L’interview : Renaud-Marie Leblanc
L’urgence, l’amour de la langue, un certain regard sur les êtres et l’honnêteté dans la création… Telles sont les préoccupations personnelles que le metteur en scène a retrouvées en montant Le malade imaginaire. On a voulu en savoir plus…
Vous êtes en pleine répétition, à une semaine de la première. Quel est l’état général des troupes ?
On est vraiment très fatigué parce que c’est un spectacle de plus de deux heures trente sans entracte, puisqu’on a décidé de faire les intermèdes. Et, de mon côté, cumuler mise en scène et jeu, c’est aussi un défi. Et le coup de froid de la semaine dernière nous a été fatal vocalement, donc on est prudent.
Vous avez donc décidé de traiter les parties musicales…

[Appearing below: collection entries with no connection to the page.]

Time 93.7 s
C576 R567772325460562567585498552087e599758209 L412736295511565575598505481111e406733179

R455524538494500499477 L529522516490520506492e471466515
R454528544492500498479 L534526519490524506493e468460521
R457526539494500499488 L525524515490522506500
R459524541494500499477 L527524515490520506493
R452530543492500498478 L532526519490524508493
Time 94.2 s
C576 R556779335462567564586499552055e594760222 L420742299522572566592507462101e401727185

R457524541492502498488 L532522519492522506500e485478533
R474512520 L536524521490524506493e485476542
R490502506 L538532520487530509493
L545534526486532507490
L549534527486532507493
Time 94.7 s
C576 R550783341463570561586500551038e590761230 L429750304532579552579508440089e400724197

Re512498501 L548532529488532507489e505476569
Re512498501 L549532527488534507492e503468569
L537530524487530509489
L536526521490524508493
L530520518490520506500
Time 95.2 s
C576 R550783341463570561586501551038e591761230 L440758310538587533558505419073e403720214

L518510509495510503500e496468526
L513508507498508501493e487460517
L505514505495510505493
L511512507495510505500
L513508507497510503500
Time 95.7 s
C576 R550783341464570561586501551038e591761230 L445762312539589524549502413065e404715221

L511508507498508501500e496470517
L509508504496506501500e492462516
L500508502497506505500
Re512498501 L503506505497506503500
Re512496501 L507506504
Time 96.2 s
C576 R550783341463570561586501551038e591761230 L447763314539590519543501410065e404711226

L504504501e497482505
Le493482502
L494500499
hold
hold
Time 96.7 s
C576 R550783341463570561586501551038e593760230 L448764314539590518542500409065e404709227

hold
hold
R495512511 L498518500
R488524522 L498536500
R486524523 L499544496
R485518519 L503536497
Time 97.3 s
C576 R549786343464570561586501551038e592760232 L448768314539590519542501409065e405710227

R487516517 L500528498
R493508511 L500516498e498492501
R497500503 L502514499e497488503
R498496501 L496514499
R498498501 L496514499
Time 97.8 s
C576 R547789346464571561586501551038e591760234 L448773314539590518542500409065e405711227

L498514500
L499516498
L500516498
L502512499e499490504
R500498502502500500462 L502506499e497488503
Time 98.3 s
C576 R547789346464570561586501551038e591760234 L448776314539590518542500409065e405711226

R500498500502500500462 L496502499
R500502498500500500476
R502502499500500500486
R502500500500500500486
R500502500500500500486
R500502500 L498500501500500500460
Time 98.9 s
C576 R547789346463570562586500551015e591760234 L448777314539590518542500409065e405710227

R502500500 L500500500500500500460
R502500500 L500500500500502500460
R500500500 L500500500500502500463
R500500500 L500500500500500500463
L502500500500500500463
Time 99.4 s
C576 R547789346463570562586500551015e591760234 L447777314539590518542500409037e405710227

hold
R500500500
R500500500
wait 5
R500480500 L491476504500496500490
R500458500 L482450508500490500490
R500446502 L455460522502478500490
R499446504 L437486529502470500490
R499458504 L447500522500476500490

Oui, même si on ne le fait pas intégralement parce qu’on ne peut pas, financièrement et humainement, les traiter comme le demande la partition de Charpentier. On a décidé de respecter l’architecture théâtrale telle que Molière l’avait imaginée… avec une bande son pour les parties instrumentales.
Souvent, la décision d’investir un spectacle vient à la fois d’une démarche intellectuelle et d’un lien plus affectif, d’un besoin viscéral que la pièce résonne au présent en celui qui la propose… Entre vous et Molière, qui est allé vers l’autre ?
C’est un long cheminement provoqué par Dominique Bluzet (Ndlr : directeur du Jeu de Paume) qui voulait que je travaille sur un « classique », de préférence une comédie. On est tombé d’accord sur Molière et Le Malade imaginaire parce que je l’ai joué à l’époque où Marcel Maréchal était directeur de la Criée ; j’étais son assistant sur le projet. Le retrouver à presque vingt ans d’intervalle a aiguisé la conscience du temps passé… Et les conditions dans lesquelles Molière a écrit cette pièce, suite à la perte des subsides royaux, m’ont renvoyé au contexte actuel, avec la situation de la culture, des compagnies de plus en plus précaires… Et il y a enfin l’urgence ressentie par Molière, alors malade — il est mort après la quatrième représentation —, qui fait de cette pièce beaucoup plus qu’une farce sur la médecine. C’est aussi une étude de la famille assez dure, sans se départir d’une certaine tendresse pour l’humanité des personnages, et toujours des raisons de ne pas désespérer.
Vous évoquez l’actuelle situation difficile de la culture, vous avez récemment joué La conférence de Christophe Pellet, Philippe Berling monte L’art de la comédie… Autant d’œuvres qui évoquent un malaise de l’artiste dans la société. Qu’en est-il ?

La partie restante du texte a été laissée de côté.